Did you know that heroin addiction and related overdose deaths have almost tripled in the United States since 2002? It’s a major public health issue, not least because heroin use is associated with increased risk of diseases and infections such as HIV, Hepatitis C and kidney disease. It’s clear that heroin addiction has some kind of effect on the human immune system, and that effect needs to be understood if we are to develop effective disease treatments for chronic users. But it’s been difficult to nail down thus far because users typically exhibit a range of unhealthy lifestyle choices and dabble in other drugs at the same time.

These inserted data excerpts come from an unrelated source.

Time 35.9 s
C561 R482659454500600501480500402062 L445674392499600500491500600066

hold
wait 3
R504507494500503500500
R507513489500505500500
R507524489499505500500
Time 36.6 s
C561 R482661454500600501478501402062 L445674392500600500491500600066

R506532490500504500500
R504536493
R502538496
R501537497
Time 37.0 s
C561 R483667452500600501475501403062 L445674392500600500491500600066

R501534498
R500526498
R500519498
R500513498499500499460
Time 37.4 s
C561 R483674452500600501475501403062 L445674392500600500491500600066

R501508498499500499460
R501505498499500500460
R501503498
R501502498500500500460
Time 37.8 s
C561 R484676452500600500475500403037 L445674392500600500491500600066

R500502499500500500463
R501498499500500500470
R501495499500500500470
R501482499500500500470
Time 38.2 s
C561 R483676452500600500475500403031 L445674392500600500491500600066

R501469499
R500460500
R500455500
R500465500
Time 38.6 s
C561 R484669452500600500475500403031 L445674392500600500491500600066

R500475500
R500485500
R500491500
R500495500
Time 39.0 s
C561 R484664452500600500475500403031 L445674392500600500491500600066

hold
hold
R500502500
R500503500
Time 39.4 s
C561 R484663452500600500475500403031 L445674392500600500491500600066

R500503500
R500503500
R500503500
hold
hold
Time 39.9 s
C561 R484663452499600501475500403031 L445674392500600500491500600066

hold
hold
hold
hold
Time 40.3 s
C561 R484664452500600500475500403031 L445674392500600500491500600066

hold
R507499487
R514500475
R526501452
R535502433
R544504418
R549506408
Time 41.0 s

One long-standing theory is that heroin induces inflammation in the body, which is a precursor to all kinds of nasty diseases and ailments including cancer, heart disease, and even neurological disorders. This theory was borne out in tests on heroin-treated lab mice, but couldn’t be confirmed because the results of animal studies cannot necessarily be applied to humans. Now a team of researchers from the University of Rochester and associated institutions have published the results of a clinical trial on human subjects, and it turns out the inflammation theory is correct.
The trial involved 38 participants, half of whom were active heroin users plucked from a syringe exchange program who had injected heroin within the preceding 72 hours. These participants were screened for both HIV and Hepatitis C to make sure any observable effects could be fully attributed to heroin use. The other half were healthy control subjects. Blood was taken from both groups and analyzed to identify differences in a range of immunological markers.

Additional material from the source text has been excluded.